There is little consensus on whether quantification of regional CMRglc in absolute values is required or whether simple FDG uptake with intensity normalization relative to a reference region is sufficient. Some studies [1921, 31] have demonstrated that drugs can cause global metabolic changes that would not be detectable by relative values. There is also evidence that CMRglc declines in all brain regions with progression of AD, leading to some underestimation of progression when using relative values. However, relative values tend to show less measurement-associated variation than absolute CMRglc measurements, which probably results in higher signal strength and study power. Classical techniques for absolute CMRglc measurements require arterial blood sampling, which is not practical in clinical drug trials, and substitute methods based on arterialized venous blood samples, or population-based or image-derived input functions, have not yet been standardized. The study by Tzimopoulou et al. [19] demonstrates that it is feasible to calculate indices of CMRglc in a multicenter trial, but the majority of studies utilized relative values (even when metabolic rates had been available).

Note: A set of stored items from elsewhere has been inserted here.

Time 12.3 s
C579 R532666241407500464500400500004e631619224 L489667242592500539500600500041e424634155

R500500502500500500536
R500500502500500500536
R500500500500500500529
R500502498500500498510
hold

The majority of studies were based on resting-state glucose metabolism, although a few used activation paradigms to activate metabolism [76] or looked at the difference between resting-state and active metabolism [26, 77]. The latter approach needs to take the psychophysiological response to the stimulation paradigm into account when analyzing the data. For instance, disease progression could make a task more difficult, thus requiring more metabolic resources, while it could also lead to a blunted response because of synaptic failure. In recent years, functional magnetic resonance imaging (fMRI) has largely superseded PET for the assessment of regional activation responses, including the acute effects of pharmacological intervention [78], while resting-state glucose metabolism and its changes under clinical drug application remain in the domain of PET. It will be interesting to see whether analysis of resting-state fluctuations by fMRI, which has led to the description of changes in specific large-scale neuronal networks [79], will provide results that are robust enough for use in drug trials.

Conclusions

FDG PET is now frequently used in clinical trials as a secondary outcome marker. It can provide information about pharmacological effects within a few weeks in relatively small samples (typically 6–20 subjects per group), which is particularly useful in early phase 2 of drug development. Care should be taken to establish whether the regional distribution of changes is consistent with the intervention’s proposed mechanism of action, to avoid being misled by non-specific changes in metabolic activity. In view of its ability to predict conversion to AD in patients with MCI, it could also be used for sample enrichment in phase 2/3 studies, but its relatively high cost compared to other indicators and current lack of regulatory approval for this purpose constitute considerable obstacles. There is ample evidence from clinical trials and from observational longitudinal studies that the decline in regional metabolism is closely linked to clinical progression, supporting the use of FDG PET to assess disease-modifying interventions. Significant effects have been observed as early as 6 months after the start of interventions, while the necessary sample sizes will depend heavily on disease stage, expected effect size and sample heterogeneity.